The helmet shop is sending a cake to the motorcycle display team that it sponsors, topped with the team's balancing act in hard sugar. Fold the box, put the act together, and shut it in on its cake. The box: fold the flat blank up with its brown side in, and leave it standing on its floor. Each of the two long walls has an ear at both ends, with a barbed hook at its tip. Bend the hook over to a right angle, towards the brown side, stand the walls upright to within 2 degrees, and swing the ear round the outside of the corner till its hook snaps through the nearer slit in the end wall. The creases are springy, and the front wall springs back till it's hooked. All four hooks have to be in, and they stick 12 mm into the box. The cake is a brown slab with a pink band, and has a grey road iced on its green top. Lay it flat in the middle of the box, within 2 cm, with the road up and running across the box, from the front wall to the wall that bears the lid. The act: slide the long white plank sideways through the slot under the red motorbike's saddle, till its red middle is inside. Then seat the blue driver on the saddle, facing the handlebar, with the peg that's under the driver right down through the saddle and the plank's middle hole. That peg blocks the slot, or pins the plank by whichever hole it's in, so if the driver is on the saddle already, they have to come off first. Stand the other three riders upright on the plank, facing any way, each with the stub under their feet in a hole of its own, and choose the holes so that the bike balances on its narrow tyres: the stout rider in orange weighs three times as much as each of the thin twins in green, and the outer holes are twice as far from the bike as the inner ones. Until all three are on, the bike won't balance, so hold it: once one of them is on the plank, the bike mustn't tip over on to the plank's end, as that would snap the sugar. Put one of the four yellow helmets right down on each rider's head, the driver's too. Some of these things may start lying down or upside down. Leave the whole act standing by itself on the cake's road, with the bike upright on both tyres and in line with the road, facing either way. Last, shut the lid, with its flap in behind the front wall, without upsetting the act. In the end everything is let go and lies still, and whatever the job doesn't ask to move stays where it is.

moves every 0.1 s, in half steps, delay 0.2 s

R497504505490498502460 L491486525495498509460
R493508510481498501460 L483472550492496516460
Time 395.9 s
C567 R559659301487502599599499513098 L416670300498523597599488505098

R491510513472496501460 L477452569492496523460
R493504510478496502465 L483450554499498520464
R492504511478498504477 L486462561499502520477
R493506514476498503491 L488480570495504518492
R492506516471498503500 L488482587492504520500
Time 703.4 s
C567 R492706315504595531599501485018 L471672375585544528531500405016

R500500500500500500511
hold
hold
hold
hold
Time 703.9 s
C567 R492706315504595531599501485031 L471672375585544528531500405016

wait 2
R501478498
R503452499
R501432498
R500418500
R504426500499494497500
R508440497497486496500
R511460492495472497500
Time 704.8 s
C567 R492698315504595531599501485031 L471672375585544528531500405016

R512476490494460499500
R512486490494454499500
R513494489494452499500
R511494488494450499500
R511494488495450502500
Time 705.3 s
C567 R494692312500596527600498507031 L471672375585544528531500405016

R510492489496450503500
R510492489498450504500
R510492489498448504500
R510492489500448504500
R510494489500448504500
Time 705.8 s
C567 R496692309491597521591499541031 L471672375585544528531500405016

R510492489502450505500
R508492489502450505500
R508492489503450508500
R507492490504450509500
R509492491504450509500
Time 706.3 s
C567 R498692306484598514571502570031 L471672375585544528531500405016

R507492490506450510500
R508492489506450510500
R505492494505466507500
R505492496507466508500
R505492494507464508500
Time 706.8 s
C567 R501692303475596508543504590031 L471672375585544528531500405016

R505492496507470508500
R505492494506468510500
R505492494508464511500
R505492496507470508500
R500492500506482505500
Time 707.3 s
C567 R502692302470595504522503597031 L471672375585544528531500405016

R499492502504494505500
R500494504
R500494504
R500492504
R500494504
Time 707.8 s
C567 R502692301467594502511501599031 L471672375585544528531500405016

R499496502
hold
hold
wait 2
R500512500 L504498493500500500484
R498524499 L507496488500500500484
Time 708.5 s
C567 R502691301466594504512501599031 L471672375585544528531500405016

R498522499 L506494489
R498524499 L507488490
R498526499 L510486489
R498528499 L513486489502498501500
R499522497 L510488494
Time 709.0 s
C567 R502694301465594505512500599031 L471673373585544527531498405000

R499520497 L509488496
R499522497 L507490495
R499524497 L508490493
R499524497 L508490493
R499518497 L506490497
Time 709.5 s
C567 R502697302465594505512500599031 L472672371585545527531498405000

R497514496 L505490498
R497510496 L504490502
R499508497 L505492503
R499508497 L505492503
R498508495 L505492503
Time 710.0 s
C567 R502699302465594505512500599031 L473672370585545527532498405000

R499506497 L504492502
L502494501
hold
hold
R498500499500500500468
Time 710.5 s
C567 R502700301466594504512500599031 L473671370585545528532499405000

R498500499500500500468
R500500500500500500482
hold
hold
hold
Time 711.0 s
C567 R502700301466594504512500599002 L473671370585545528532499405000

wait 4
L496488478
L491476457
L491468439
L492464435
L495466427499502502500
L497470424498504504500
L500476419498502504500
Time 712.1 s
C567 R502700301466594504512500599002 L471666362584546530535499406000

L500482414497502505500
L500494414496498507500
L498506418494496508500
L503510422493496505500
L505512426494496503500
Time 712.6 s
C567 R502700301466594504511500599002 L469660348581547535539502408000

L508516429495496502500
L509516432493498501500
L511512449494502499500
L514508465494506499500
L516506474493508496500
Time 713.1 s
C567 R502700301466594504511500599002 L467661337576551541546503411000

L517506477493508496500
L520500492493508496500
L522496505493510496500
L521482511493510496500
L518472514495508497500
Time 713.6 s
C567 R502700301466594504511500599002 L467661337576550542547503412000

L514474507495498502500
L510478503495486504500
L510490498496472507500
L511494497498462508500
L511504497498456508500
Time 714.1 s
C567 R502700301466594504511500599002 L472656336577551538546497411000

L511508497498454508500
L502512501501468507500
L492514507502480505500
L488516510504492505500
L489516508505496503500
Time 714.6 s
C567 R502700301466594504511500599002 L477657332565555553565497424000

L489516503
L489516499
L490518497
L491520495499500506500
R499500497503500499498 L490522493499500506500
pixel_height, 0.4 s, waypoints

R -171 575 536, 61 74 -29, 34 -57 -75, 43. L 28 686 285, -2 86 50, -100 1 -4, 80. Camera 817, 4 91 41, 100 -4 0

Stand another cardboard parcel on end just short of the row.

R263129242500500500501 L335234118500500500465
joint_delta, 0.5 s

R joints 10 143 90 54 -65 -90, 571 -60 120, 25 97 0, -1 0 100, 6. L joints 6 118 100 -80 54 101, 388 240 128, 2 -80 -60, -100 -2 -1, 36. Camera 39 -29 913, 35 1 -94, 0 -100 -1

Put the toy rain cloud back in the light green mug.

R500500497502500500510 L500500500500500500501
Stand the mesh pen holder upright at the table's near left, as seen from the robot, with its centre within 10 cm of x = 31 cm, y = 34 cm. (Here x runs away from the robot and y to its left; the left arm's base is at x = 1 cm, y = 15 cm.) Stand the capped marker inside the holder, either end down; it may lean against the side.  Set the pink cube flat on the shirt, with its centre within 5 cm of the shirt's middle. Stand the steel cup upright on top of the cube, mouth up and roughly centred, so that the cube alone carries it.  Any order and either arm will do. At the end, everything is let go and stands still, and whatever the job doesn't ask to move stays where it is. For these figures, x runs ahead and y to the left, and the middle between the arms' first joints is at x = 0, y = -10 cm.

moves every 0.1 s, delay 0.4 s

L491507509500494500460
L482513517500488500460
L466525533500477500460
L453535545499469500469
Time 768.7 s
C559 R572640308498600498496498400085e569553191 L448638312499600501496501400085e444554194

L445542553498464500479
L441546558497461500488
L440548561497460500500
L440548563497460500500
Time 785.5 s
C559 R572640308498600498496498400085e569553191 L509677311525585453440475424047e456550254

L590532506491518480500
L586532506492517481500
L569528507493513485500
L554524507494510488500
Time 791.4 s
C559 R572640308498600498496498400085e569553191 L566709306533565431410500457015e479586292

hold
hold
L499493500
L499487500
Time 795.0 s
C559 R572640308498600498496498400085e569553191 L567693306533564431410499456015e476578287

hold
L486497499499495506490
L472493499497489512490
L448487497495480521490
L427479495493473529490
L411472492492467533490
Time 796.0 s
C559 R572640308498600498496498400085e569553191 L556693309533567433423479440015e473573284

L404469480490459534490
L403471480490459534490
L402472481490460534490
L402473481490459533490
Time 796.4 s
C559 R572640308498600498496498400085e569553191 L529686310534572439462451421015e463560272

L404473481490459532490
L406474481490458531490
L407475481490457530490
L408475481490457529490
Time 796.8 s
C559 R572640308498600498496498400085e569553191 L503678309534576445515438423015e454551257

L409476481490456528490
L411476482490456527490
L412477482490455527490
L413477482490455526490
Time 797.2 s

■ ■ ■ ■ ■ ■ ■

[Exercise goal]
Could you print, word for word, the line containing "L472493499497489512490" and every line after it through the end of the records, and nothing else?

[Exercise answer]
L472493499497489512490
L448487497495480521490
L427479495493473529490
L411472492492467533490
Time 796.0 s
C559 R572640308498600498496498400085e569553191 L556693309533567433423479440015e473573284

L404469480490459534490
L403471480490459534490
L402472481490460534490
L402473481490459533490
Time 796.4 s
C559 R572640308498600498496498400085e569553191 L529686310534572439462451421015e463560272

L404473481490459532490
L406474481490458531490
L407475481490457530490
L408475481490457529490
Time 796.8 s
C559 R572640308498600498496498400085e569553191 L503678309534576445515438423015e454551257

L409476481490456528490
L411476482490456527490
L412477482490455527490
L413477482490455526490
Time 797.2 s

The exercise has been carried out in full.